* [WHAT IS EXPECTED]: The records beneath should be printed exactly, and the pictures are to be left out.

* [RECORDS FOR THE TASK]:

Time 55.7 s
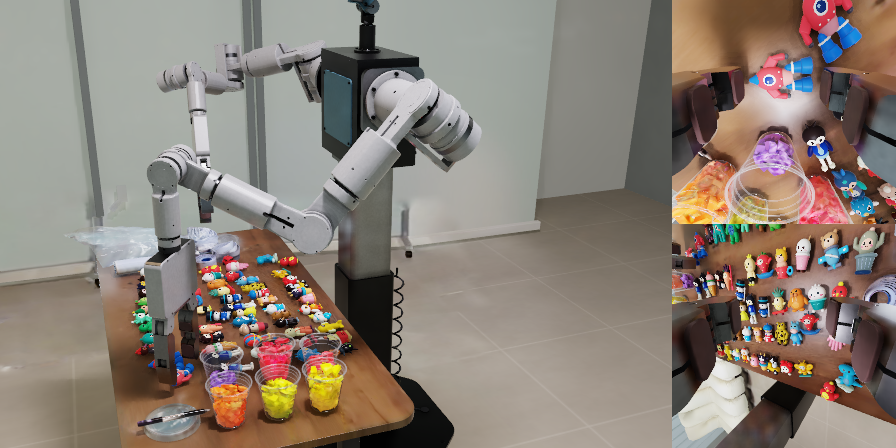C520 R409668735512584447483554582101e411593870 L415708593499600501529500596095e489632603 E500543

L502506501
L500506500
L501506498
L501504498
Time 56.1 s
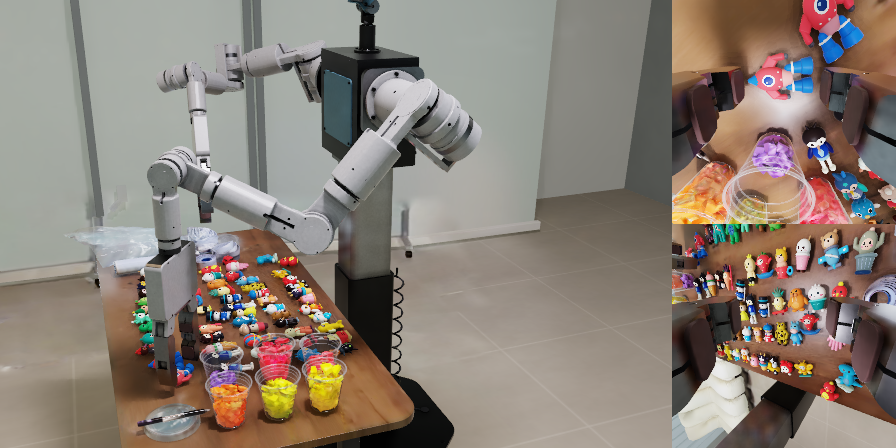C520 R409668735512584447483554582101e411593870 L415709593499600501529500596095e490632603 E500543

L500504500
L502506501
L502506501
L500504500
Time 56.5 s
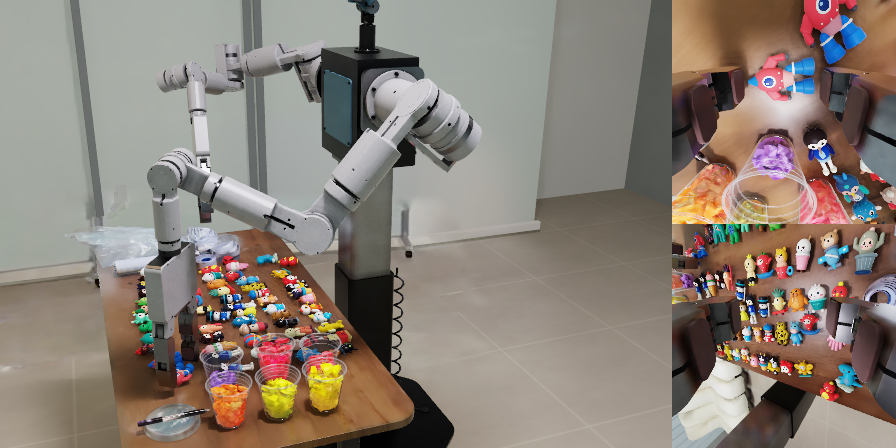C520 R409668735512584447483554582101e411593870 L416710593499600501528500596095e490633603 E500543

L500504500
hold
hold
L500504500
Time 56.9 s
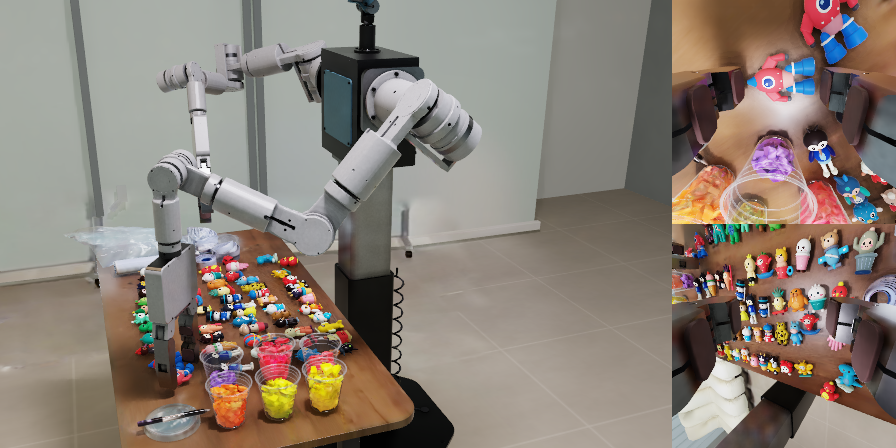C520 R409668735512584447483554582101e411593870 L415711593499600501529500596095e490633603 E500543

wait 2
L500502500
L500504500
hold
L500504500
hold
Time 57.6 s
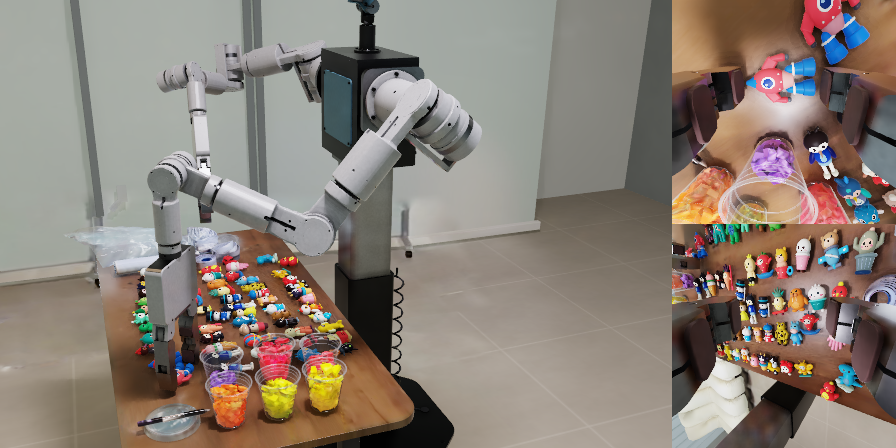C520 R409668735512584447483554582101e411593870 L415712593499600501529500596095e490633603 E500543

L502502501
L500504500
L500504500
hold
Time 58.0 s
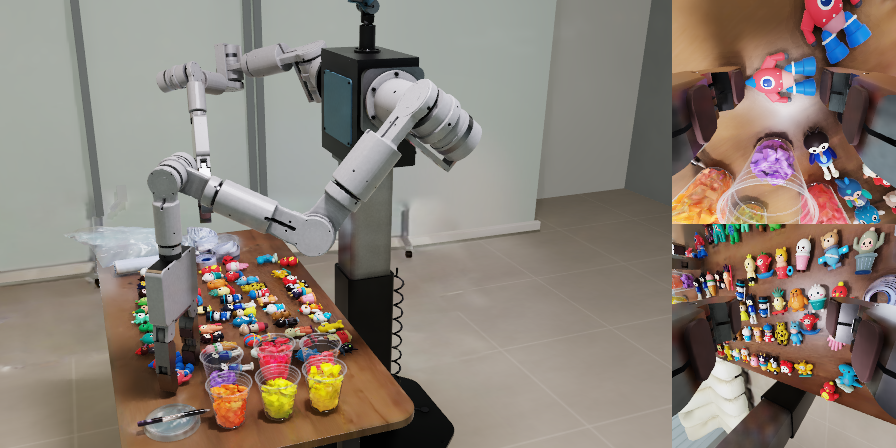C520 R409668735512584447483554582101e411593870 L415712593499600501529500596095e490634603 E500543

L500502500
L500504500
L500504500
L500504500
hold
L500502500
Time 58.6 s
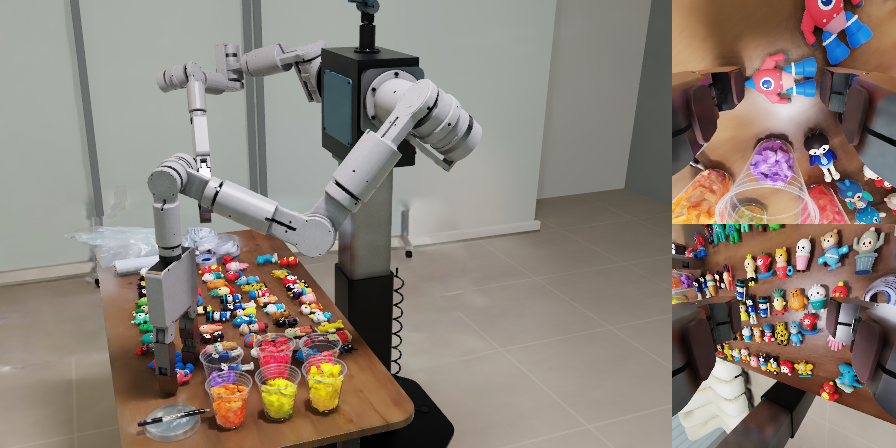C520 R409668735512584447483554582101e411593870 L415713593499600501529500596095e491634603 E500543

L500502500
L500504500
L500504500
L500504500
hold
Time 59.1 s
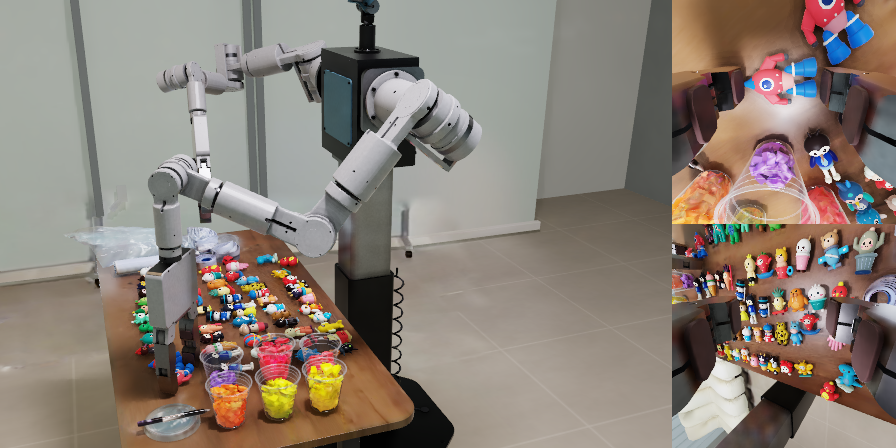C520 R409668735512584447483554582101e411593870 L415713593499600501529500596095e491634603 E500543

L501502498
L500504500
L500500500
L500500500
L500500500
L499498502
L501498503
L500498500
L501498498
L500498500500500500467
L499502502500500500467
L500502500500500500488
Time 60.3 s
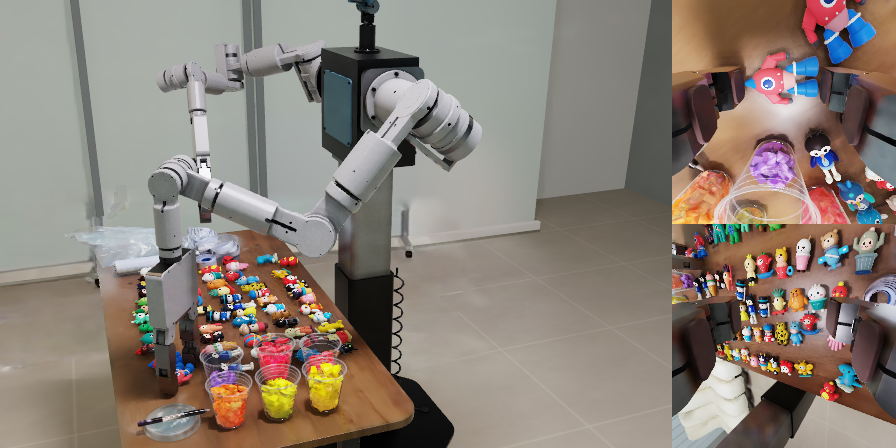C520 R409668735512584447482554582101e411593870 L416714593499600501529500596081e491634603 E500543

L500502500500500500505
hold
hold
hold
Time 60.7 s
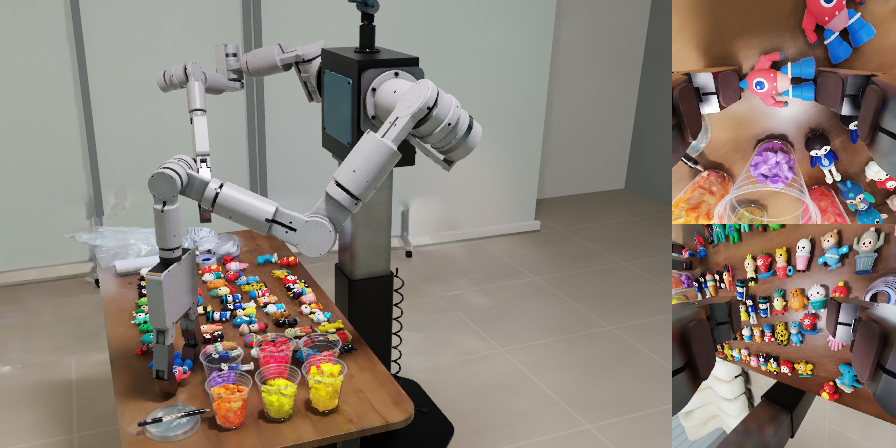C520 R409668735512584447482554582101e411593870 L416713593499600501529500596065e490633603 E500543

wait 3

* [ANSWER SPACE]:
Time 55.7 s
C520 R409668735512584447483554582101e411593870 L415708593499600501529500596095e489632603 E500543

L502506501
L500506500
L501506498
L501504498
Time 56.1 s
C520 R409668735512584447483554582101e411593870 L415709593499600501529500596095e490632603 E500543

L500504500
L502506501
L502506501
L500504500
Time 56.5 s
C520 R409668735512584447483554582101e411593870 L416710593499600501528500596095e490633603 E500543

L500504500
hold
hold
L500504500
Time 56.9 s
C520 R409668735512584447483554582101e411593870 L415711593499600501529500596095e490633603 E500543

wait 2
L500502500
L500504500
hold
L500504500
hold
Time 57.6 s
C520 R409668735512584447483554582101e411593870 L415712593499600501529500596095e490633603 E500543

L502502501
L500504500
L500504500
hold
Time 58.0 s
C520 R409668735512584447483554582101e411593870 L415712593499600501529500596095e490634603 E500543

L500502500
L500504500
L500504500
L500504500
hold
L500502500
Time 58.6 s
C520 R409668735512584447483554582101e411593870 L415713593499600501529500596095e491634603 E500543

L500502500
L500504500
L500504500
L500504500
hold
Time 59.1 s
C520 R409668735512584447483554582101e411593870 L415713593499600501529500596095e491634603 E500543

L501502498
L500504500
L500500500
L500500500
L500500500
L499498502
L501498503
L500498500
L501498498
L500498500500500500467
L499502502500500500467
L500502500500500500488
Time 60.3 s
C520 R409668735512584447482554582101e411593870 L416714593499600501529500596081e491634603 E500543

L500502500500500500505
hold
hold
hold
Time 60.7 s
C520 R409668735512584447482554582101e411593870 L416713593499600501529500596065e490633603 E500543

wait 3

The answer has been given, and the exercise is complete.